Getting Leverage
I saw a LinkedIn post this morning that resurfaced a recurring debate that startups have: how early on do you bring in a recruiter to the team to accelerate hiring? The recruiter example can be replaced with other specialists.
More broadly, in the early stages of evolution everyone in the company is stretched so thin - what’s the right strategy to get help?
There are two distinct strategies that a company can pursue:
1) We are under-resouced in x, and x is a critical activity. So lets go hire a specialist in x.
OR
2) We are under-resourced in x, and x is a critical activity. Recognize that great talent is scarce, and figure out how to get leverage within the foundational team so that we can focus more on x.
1) is tempting and what most companies go for. And its true - in an ideal world you’d always bring in a functional specialist. This will allow expand the organization’s capabilities, and bring in an individual who can help grow the function as the company scales.
Unfortunately, startups typically don’t benefit from the good fortune of the right hire at the right time. So an expedient hiring decision is made, and focus moves to the next fire. When trying to create value over the long term, short-term relief causes pain down the line.
When it comes to talent, done is never better than perfect.
Here’s how it plays out, using the example of hiring a recruiter. The hire is made. The best salespeople in organization - founders, early employees, whoever played an important role in foundationally getting the business off the ground and the first few hires in the door - shift focus. A unique capability is replaced by a ‘good enough’ capability. And as a result, quality suffers.
If this happened quickly, recourse would be obvious. Fire the recruiter and find a new one. In practice its rarely that obvious unless performance is egregiously bad. The company’s brand, early employee reputation, etc. creates a multi-month or multi-year overhang that give the appearance of the new hire doing a good or great job. We’ve hit our hiring target, what’s the problem?
Every unique individual who comes in early on in the evolution of an organization has the potential to change its future course. If you are not the highly-engaged, context-deep ‘whisperer’ that can be found in early startup teams, you may not be sensitive or aware enough to see this potential. Or have the moral authority within the organization to take a flier on a high beta candidate.
And the person who could have driven inflection point outcomes in the business comes and goes, just another stat that gets reported on.

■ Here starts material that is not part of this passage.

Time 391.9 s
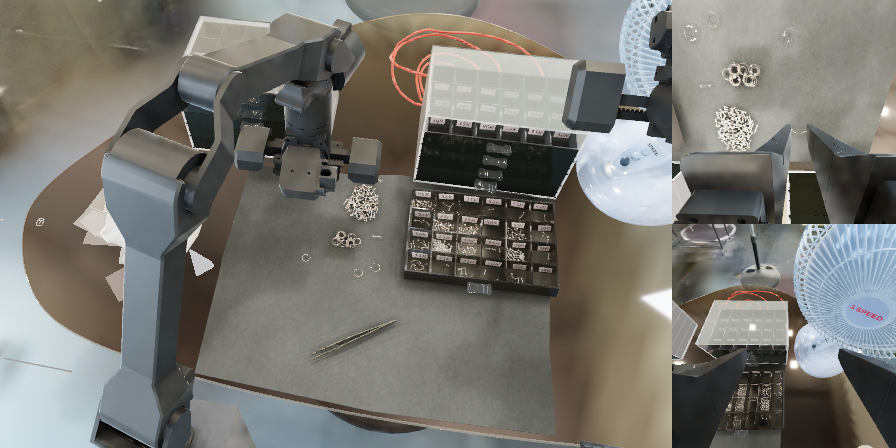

Marc Andreessen shared a quote from The Black Swan in one of his blog posts:
Seize any opportunity, or anything that looks like opportunity. They are rare, much rarer than you think…
The same goes for hires. The ones that can change outcomes are much rarer than you think.
So how do you create leverage for yourself in the event you want to wait for the best?
- Be super-specific about the things that you (and your team) can do that truly no one else can do. Hold on to those things, and get help for the others.
- Assess your meeting strategy
- Use lots of freelance / part time work to fill in gaps with the work that needs to get done
- Use tech & productivity hacks. Having an assistant (even as part of a pool) never worked for me, but tools like Calendly & inbox management strategies like Tiago Forte's One-Touch really changed my game.
- Have a great generalist program that brings on quick learners to support specialist work. In my experience, great generalists can beat all but the best functional specialists. And with the right development, you may build rather than buy the speciality the company needs.
The rule I follow: Every full time hire made should have the potential to change the outcome for the company, and not dilute the existing talent level.
Leaving hours in the day to the side, is this person going to extend our capability in a new direction? Are they going to be better at ‘x’ than the best person in the company is today? If not, don’t make the hire.
This doesn’t mean companies don’t need to hire to scale. It does mean that scaling is hard because hiring is hard, but this is what creates long-term value. Which is a hard thing to do!
Can this drive the early team a little crazy, and welcome sneers from investors about not moving quickly enough? Maybe. But its also how the game is won.